Singular

You can use reduce if you find an ordered ring in which y^2 and xy are bigger than the other elements, so not x>y>z>t, since x^2>xy. The following works:

> ring r=0,(y,x,z,t),lp;
> ideal i=y2-xy-zt+4x+y,xy-x2-xz+3t+y+1;i;
i[1]=y2-yx+y+4x-zt
i[2]=yx+y-x2-xz+3t+1
> poly f=y2-(x*(y+4)-y*(t-2)+2y-z-zt-4)*x+((y+2)*x+xy+2z-2y^2-2t-4)*y;f;
-4y3+2y2x+y2-yx2+yxt-2yx+2yz-2yt-4y-4x2+xzt+xz+4x
> option(redSB);
> ideal s=std(i);s;
s[1]=x3z+4x3+x2z2-x2zt-3x2t+8x2-8xzt-xz+4x-zt+9t2+3t
s[2]=yz+3yt-x2z-4x2-xz2+xzt-4x+4zt+z
s[3]=yx+y-x2-xz+3t+1
s[4]=y2+2y-x2-xz+4x-zt+3t+1
> reduce(f,s);
12yt2-9yt-33y-3x3-4x2zt-x2z-15x2t+36x2-4xz2t+2xz2+4xzt2-2xzt+25xz-7xt-5x+16zt2+zt-2z-3t2-73t-24
I would have answered sooner but haven't looked at Forum for a while.

Hi,

How I use Singular to substitute a polynomials with a polynomials?
All the functions I know in Singular can only substitute variables with polynomials.

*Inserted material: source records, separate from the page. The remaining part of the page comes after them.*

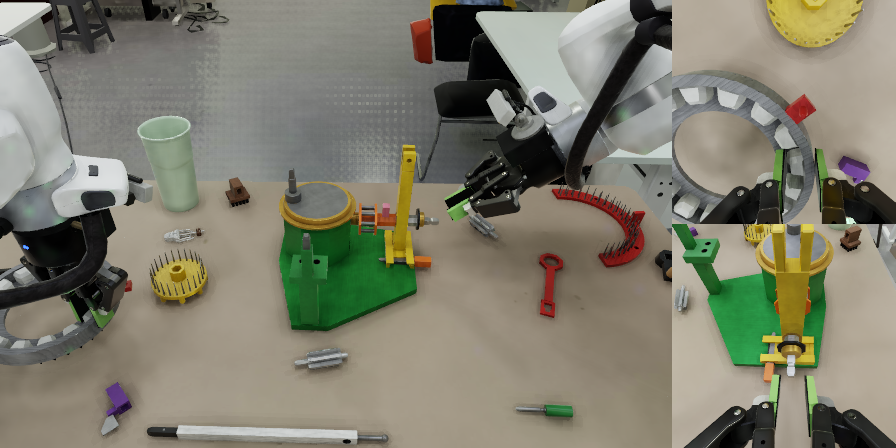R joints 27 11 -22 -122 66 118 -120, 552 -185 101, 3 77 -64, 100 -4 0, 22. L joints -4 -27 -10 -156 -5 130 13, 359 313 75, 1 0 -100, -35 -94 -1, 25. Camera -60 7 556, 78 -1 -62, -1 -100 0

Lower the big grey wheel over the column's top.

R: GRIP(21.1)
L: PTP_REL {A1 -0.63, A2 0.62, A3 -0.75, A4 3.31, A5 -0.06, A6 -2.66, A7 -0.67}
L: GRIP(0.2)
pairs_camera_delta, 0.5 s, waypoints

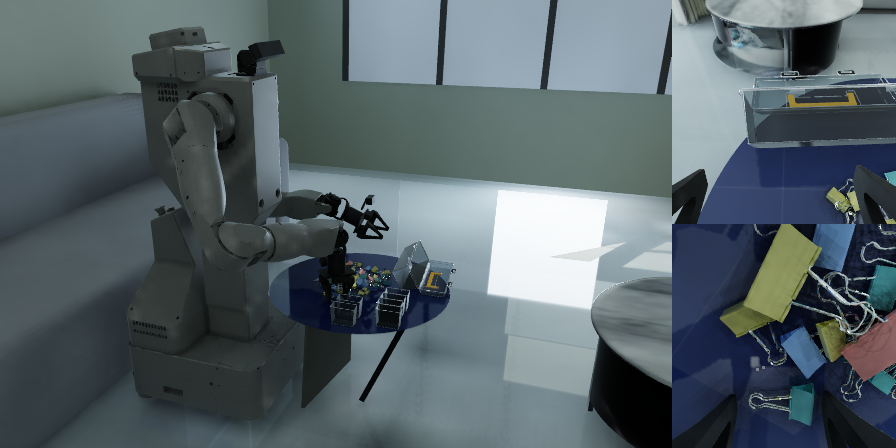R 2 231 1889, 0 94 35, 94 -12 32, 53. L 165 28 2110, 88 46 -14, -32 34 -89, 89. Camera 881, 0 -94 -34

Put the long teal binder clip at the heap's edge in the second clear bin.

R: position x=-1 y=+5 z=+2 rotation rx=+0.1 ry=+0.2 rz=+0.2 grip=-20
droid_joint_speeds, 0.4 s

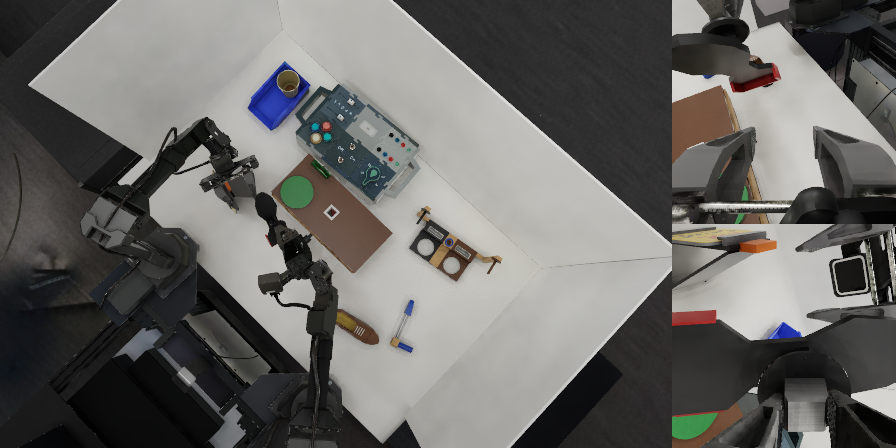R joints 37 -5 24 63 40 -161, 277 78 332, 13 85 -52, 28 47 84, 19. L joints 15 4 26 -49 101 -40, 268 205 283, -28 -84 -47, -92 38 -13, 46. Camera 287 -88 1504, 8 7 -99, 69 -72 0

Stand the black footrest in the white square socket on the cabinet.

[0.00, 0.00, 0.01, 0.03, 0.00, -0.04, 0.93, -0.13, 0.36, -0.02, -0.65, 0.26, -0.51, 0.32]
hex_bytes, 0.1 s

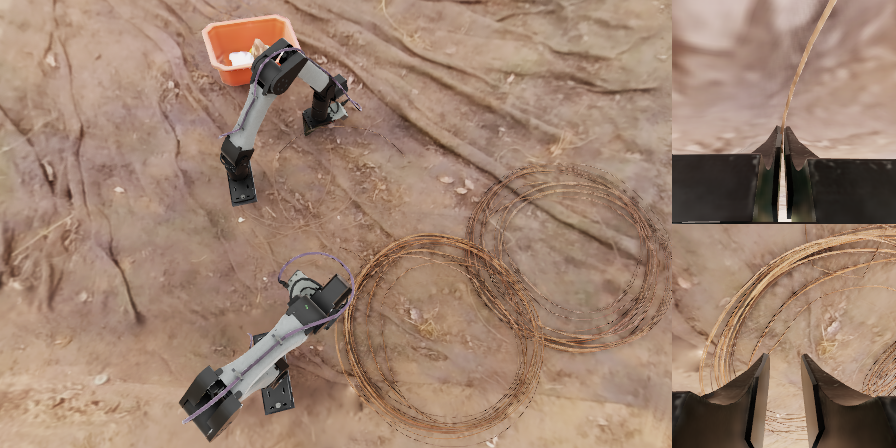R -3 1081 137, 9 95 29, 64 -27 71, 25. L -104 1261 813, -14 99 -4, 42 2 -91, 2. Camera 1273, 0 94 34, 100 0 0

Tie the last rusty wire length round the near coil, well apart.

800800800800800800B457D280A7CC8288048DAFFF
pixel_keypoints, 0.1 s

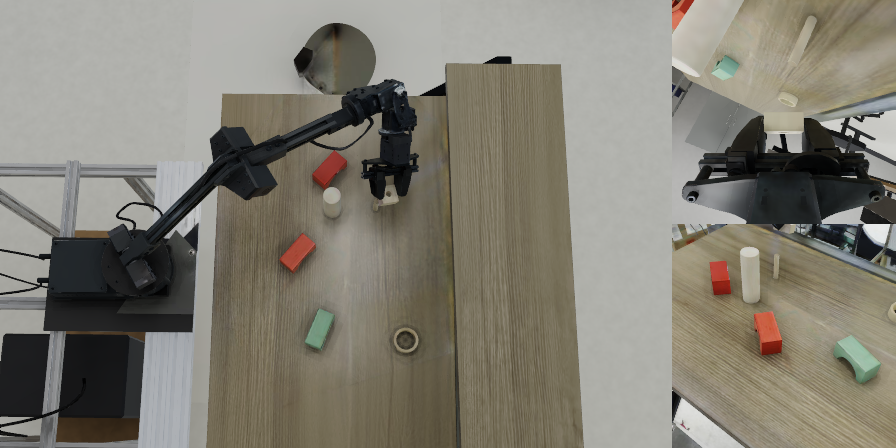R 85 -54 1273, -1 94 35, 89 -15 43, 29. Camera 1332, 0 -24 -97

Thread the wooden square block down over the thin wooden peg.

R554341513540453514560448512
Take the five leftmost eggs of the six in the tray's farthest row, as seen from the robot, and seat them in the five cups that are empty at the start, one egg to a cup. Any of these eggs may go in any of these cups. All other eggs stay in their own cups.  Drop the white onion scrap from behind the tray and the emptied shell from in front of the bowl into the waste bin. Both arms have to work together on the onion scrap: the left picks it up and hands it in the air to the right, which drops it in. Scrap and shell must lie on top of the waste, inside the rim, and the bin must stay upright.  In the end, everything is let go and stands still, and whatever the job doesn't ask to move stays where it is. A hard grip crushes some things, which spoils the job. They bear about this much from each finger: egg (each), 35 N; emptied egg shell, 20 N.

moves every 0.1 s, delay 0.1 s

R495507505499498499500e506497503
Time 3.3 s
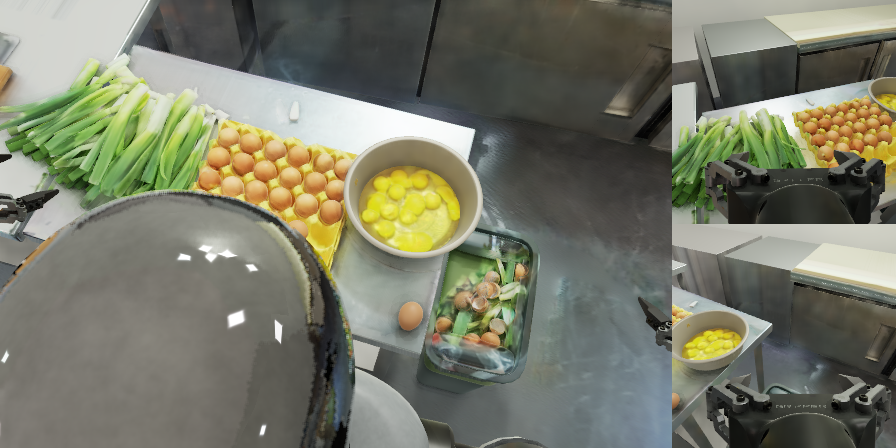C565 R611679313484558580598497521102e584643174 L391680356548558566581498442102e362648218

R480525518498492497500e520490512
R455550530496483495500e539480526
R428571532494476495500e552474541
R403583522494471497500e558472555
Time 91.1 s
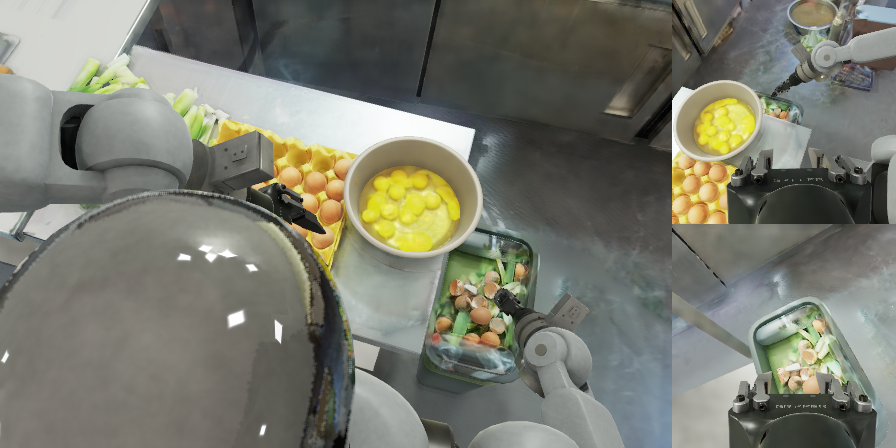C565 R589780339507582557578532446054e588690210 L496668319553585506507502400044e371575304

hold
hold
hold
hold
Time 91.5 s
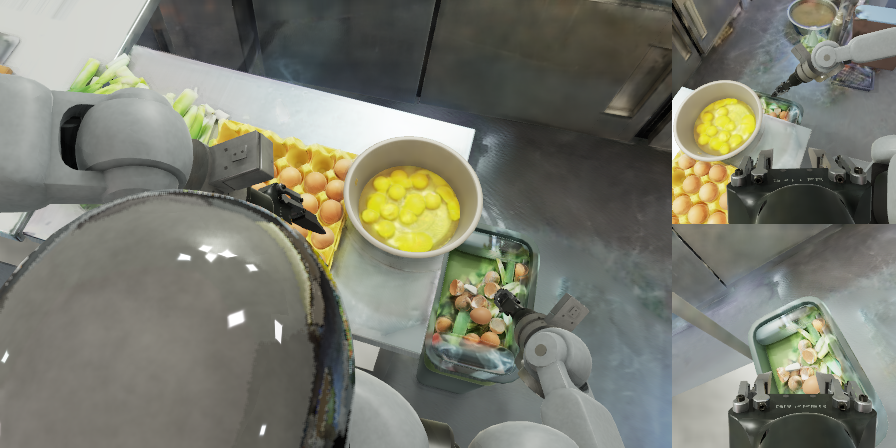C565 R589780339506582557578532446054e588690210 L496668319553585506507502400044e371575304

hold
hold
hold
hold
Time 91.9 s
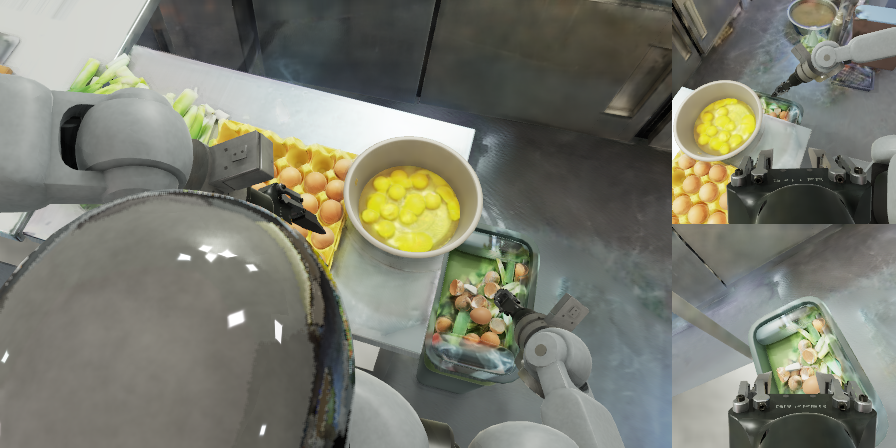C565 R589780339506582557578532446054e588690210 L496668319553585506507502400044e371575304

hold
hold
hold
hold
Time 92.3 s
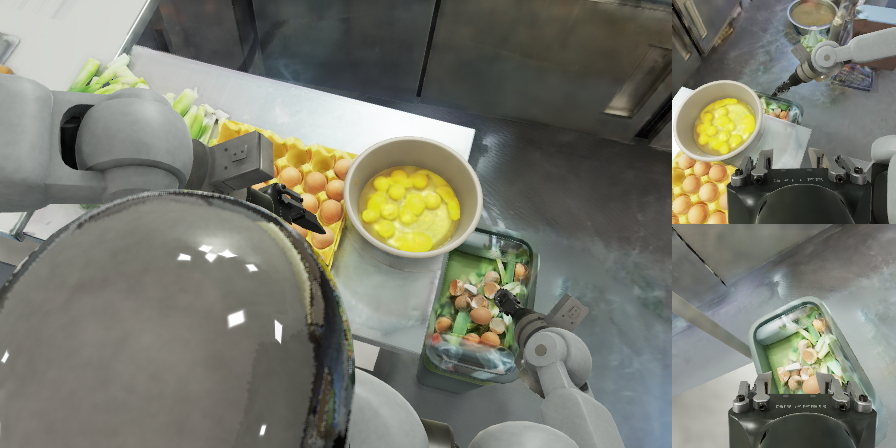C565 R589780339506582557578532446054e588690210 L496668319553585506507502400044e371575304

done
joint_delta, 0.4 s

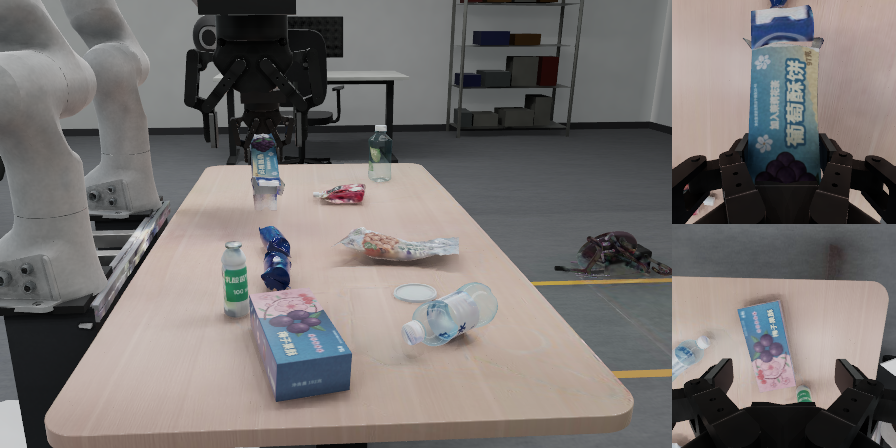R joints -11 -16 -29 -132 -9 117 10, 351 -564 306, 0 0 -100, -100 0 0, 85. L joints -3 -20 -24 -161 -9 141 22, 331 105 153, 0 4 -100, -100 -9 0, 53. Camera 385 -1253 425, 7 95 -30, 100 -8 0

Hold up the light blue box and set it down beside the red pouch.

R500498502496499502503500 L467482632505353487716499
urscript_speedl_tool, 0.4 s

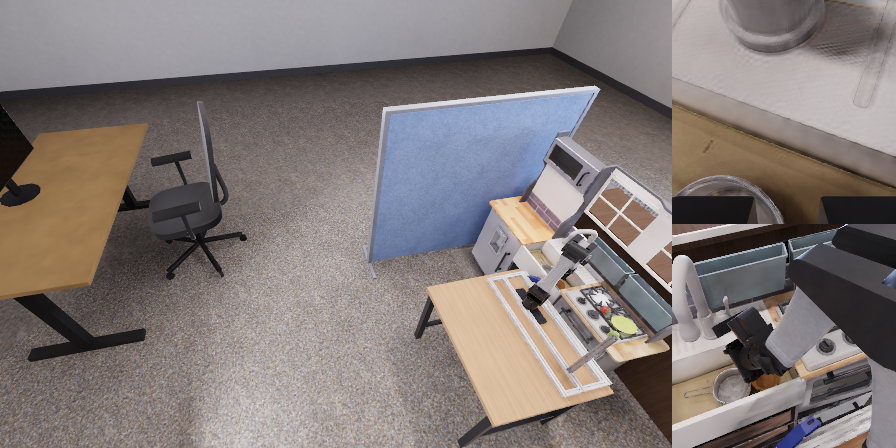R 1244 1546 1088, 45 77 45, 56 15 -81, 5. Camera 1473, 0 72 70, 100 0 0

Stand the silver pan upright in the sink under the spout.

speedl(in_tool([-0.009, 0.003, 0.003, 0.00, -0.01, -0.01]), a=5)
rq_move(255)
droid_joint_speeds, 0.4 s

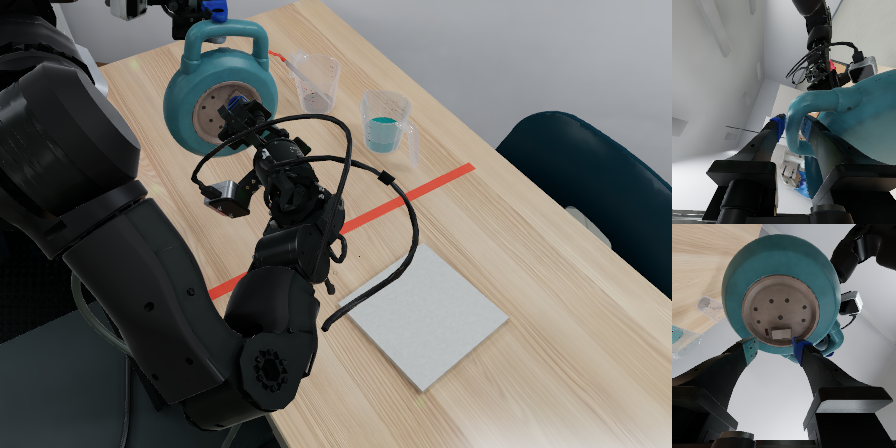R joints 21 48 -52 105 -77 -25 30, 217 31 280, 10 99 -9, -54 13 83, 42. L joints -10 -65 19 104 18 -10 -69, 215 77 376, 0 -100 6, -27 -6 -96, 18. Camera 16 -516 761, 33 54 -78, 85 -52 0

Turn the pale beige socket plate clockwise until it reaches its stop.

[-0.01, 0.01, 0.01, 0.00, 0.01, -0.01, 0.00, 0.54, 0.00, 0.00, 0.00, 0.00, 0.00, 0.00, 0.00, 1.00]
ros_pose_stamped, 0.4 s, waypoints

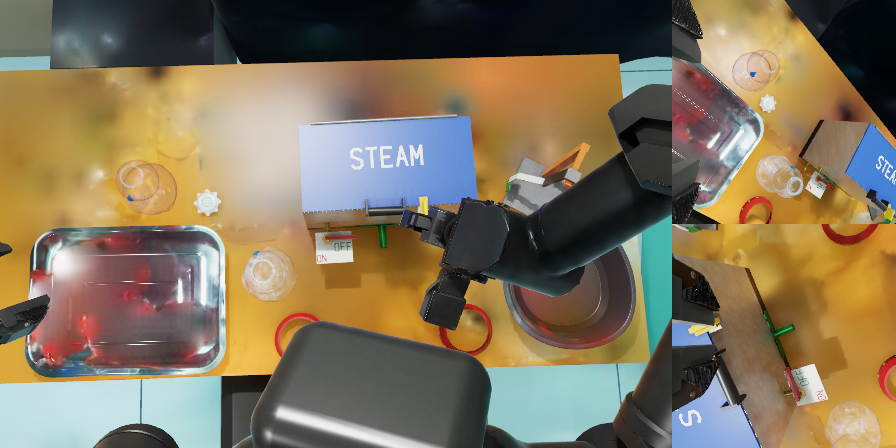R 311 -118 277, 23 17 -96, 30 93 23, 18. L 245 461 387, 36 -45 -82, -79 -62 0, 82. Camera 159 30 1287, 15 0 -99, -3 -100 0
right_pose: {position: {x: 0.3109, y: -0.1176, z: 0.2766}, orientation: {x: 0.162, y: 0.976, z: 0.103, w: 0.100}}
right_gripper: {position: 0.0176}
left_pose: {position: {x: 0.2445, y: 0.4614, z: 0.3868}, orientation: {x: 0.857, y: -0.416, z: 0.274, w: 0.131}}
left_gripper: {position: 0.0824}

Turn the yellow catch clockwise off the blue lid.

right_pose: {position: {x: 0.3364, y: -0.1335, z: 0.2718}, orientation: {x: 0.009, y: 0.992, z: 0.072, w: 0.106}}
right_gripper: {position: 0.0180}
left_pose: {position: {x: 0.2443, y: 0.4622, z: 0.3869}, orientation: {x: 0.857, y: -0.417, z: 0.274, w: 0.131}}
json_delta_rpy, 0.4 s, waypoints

Let me explain in more detailes:
for example assume we have the ring K[x, y, z, t] and the polynomial:
f= y^2+(x*(y+4)-y*(t-2)+2*y-z-zt-4)*x+((y+2)*x+x*y+2*z-2*y^2-2*t-4)*y
and I want to substitute
y^2 by x*y+z*t-4x-y and x*y by x^2+x*z-3t-y-1
in f repetedly until we have f without y^2 and without x*y.

Can we do this substitution by Singular?